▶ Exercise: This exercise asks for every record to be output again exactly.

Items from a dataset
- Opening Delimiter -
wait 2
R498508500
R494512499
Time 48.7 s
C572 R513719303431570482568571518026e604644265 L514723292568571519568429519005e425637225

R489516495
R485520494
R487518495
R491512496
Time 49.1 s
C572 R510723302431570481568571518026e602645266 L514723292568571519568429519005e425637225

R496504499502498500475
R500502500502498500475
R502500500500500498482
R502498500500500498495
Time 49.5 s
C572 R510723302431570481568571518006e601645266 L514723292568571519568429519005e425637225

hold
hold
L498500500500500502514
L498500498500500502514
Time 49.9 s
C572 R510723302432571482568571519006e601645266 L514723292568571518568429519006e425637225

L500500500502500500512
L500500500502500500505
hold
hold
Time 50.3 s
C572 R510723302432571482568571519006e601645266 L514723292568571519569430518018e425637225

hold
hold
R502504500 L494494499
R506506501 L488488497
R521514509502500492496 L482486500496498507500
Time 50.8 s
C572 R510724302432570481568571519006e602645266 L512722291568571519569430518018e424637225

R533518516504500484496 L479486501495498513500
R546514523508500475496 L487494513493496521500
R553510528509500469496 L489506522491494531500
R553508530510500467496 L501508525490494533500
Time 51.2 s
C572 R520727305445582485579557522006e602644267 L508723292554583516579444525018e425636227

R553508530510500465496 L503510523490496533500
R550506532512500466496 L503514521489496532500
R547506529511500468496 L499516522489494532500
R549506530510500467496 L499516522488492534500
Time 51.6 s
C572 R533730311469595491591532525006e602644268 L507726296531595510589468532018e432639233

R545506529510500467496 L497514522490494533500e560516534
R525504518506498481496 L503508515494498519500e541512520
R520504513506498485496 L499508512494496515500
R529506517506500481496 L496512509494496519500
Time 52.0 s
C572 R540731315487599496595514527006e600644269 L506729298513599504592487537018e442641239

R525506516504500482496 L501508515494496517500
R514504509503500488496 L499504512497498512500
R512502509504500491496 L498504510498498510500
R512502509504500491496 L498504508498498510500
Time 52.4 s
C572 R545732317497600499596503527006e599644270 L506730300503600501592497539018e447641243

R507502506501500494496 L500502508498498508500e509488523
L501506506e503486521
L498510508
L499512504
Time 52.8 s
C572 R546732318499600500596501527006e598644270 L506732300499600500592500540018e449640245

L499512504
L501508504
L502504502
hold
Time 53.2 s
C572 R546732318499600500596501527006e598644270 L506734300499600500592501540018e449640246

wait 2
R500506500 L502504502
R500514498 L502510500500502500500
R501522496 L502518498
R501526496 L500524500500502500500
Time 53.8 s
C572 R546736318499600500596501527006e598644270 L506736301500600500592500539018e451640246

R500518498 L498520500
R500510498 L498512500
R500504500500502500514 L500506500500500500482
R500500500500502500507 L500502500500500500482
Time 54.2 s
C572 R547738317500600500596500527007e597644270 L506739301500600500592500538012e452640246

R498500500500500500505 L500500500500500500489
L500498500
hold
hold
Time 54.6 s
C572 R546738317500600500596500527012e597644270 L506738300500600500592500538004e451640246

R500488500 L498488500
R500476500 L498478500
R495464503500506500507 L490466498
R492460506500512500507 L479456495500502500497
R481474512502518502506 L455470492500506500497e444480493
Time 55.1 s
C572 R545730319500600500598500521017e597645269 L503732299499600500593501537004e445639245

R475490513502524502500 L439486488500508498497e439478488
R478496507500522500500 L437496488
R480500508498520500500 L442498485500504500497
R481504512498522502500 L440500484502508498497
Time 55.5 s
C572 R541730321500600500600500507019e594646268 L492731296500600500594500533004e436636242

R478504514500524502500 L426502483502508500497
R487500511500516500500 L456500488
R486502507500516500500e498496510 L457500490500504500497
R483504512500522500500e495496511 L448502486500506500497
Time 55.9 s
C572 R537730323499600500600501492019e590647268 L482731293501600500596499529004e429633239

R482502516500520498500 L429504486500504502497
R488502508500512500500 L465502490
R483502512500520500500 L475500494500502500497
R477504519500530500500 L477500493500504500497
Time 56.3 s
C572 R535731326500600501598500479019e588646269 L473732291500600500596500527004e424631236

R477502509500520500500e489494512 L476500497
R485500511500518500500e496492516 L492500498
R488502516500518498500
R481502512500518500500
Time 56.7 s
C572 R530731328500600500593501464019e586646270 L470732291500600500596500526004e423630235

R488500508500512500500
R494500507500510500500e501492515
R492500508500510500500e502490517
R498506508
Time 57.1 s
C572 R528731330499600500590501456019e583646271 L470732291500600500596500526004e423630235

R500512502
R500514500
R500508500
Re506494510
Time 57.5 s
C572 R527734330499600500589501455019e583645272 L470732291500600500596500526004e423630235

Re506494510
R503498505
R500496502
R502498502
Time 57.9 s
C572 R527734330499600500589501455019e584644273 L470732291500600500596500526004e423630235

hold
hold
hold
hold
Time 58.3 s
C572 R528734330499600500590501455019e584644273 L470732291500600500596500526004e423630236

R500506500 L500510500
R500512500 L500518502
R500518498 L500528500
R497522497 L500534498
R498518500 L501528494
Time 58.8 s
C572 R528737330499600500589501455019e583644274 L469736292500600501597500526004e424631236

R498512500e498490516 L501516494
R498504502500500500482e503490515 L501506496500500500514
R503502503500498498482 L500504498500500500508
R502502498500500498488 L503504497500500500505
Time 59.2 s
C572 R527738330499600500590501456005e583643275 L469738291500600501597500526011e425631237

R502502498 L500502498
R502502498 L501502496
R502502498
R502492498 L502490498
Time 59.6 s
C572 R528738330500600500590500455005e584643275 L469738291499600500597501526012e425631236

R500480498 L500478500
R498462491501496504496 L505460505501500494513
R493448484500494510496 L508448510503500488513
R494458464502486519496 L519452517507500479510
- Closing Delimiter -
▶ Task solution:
wait 2
R498508500
R494512499
Time 48.7 s
C572 R513719303431570482568571518026e604644265 L514723292568571519568429519005e425637225

R489516495
R485520494
R487518495
R491512496
Time 49.1 s
C572 R510723302431570481568571518026e602645266 L514723292568571519568429519005e425637225

R496504499502498500475
R500502500502498500475
R502500500500500498482
R502498500500500498495
Time 49.5 s
C572 R510723302431570481568571518006e601645266 L514723292568571519568429519005e425637225

hold
hold
L498500500500500502514
L498500498500500502514
Time 49.9 s
C572 R510723302432571482568571519006e601645266 L514723292568571518568429519006e425637225

L500500500502500500512
L500500500502500500505
hold
hold
Time 50.3 s
C572 R510723302432571482568571519006e601645266 L514723292568571519569430518018e425637225

hold
hold
R502504500 L494494499
R506506501 L488488497
R521514509502500492496 L482486500496498507500
Time 50.8 s
C572 R510724302432570481568571519006e602645266 L512722291568571519569430518018e424637225

R533518516504500484496 L479486501495498513500
R546514523508500475496 L487494513493496521500
R553510528509500469496 L489506522491494531500
R553508530510500467496 L501508525490494533500
Time 51.2 s
C572 R520727305445582485579557522006e602644267 L508723292554583516579444525018e425636227

R553508530510500465496 L503510523490496533500
R550506532512500466496 L503514521489496532500
R547506529511500468496 L499516522489494532500
R549506530510500467496 L499516522488492534500
Time 51.6 s
C572 R533730311469595491591532525006e602644268 L507726296531595510589468532018e432639233

R545506529510500467496 L497514522490494533500e560516534
R525504518506498481496 L503508515494498519500e541512520
R520504513506498485496 L499508512494496515500
R529506517506500481496 L496512509494496519500
Time 52.0 s
C572 R540731315487599496595514527006e600644269 L506729298513599504592487537018e442641239

R525506516504500482496 L501508515494496517500
R514504509503500488496 L499504512497498512500
R512502509504500491496 L498504510498498510500
R512502509504500491496 L498504508498498510500
Time 52.4 s
C572 R545732317497600499596503527006e599644270 L506730300503600501592497539018e447641243

R507502506501500494496 L500502508498498508500e509488523
L501506506e503486521
L498510508
L499512504
Time 52.8 s
C572 R546732318499600500596501527006e598644270 L506732300499600500592500540018e449640245

L499512504
L501508504
L502504502
hold
Time 53.2 s
C572 R546732318499600500596501527006e598644270 L506734300499600500592501540018e449640246

wait 2
R500506500 L502504502
R500514498 L502510500500502500500
R501522496 L502518498
R501526496 L500524500500502500500
Time 53.8 s
C572 R546736318499600500596501527006e598644270 L506736301500600500592500539018e451640246

R500518498 L498520500
R500510498 L498512500
R500504500500502500514 L500506500500500500482
R500500500500502500507 L500502500500500500482
Time 54.2 s
C572 R547738317500600500596500527007e597644270 L506739301500600500592500538012e452640246

R498500500500500500505 L500500500500500500489
L500498500
hold
hold
Time 54.6 s
C572 R546738317500600500596500527012e597644270 L506738300500600500592500538004e451640246

R500488500 L498488500
R500476500 L498478500
R495464503500506500507 L490466498
R492460506500512500507 L479456495500502500497
R481474512502518502506 L455470492500506500497e444480493
Time 55.1 s
C572 R545730319500600500598500521017e597645269 L503732299499600500593501537004e445639245

R475490513502524502500 L439486488500508498497e439478488
R478496507500522500500 L437496488
R480500508498520500500 L442498485500504500497
R481504512498522502500 L440500484502508498497
Time 55.5 s
C572 R541730321500600500600500507019e594646268 L492731296500600500594500533004e436636242

R478504514500524502500 L426502483502508500497
R487500511500516500500 L456500488
R486502507500516500500e498496510 L457500490500504500497
R483504512500522500500e495496511 L448502486500506500497
Time 55.9 s
C572 R537730323499600500600501492019e590647268 L482731293501600500596499529004e429633239

R482502516500520498500 L429504486500504502497
R488502508500512500500 L465502490
R483502512500520500500 L475500494500502500497
R477504519500530500500 L477500493500504500497
Time 56.3 s
C572 R535731326500600501598500479019e588646269 L473732291500600500596500527004e424631236

R477502509500520500500e489494512 L476500497
R485500511500518500500e496492516 L492500498
R488502516500518498500
R481502512500518500500
Time 56.7 s
C572 R530731328500600500593501464019e586646270 L470732291500600500596500526004e423630235

R488500508500512500500
R494500507500510500500e501492515
R492500508500510500500e502490517
R498506508
Time 57.1 s
C572 R528731330499600500590501456019e583646271 L470732291500600500596500526004e423630235

R500512502
R500514500
R500508500
Re506494510
Time 57.5 s
C572 R527734330499600500589501455019e583645272 L470732291500600500596500526004e423630235

Re506494510
R503498505
R500496502
R502498502
Time 57.9 s
C572 R527734330499600500589501455019e584644273 L470732291500600500596500526004e423630235

hold
hold
hold
hold
Time 58.3 s
C572 R528734330499600500590501455019e584644273 L470732291500600500596500526004e423630236

R500506500 L500510500
R500512500 L500518502
R500518498 L500528500
R497522497 L500534498
R498518500 L501528494
Time 58.8 s
C572 R528737330499600500589501455019e583644274 L469736292500600501597500526004e424631236

R498512500e498490516 L501516494
R498504502500500500482e503490515 L501506496500500500514
R503502503500498498482 L500504498500500500508
R502502498500500498488 L503504497500500500505
Time 59.2 s
C572 R527738330499600500590501456005e583643275 L469738291500600501597500526011e425631237

R502502498 L500502498
R502502498 L501502496
R502502498
R502492498 L502490498
Time 59.6 s
C572 R528738330500600500590500455005e584643275 L469738291499600500597501526012e425631236

R500480498 L500478500
R498462491501496504496 L505460505501500494513
R493448484500494510496 L508448510503500488513
R494458464502486519496 L519452517507500479510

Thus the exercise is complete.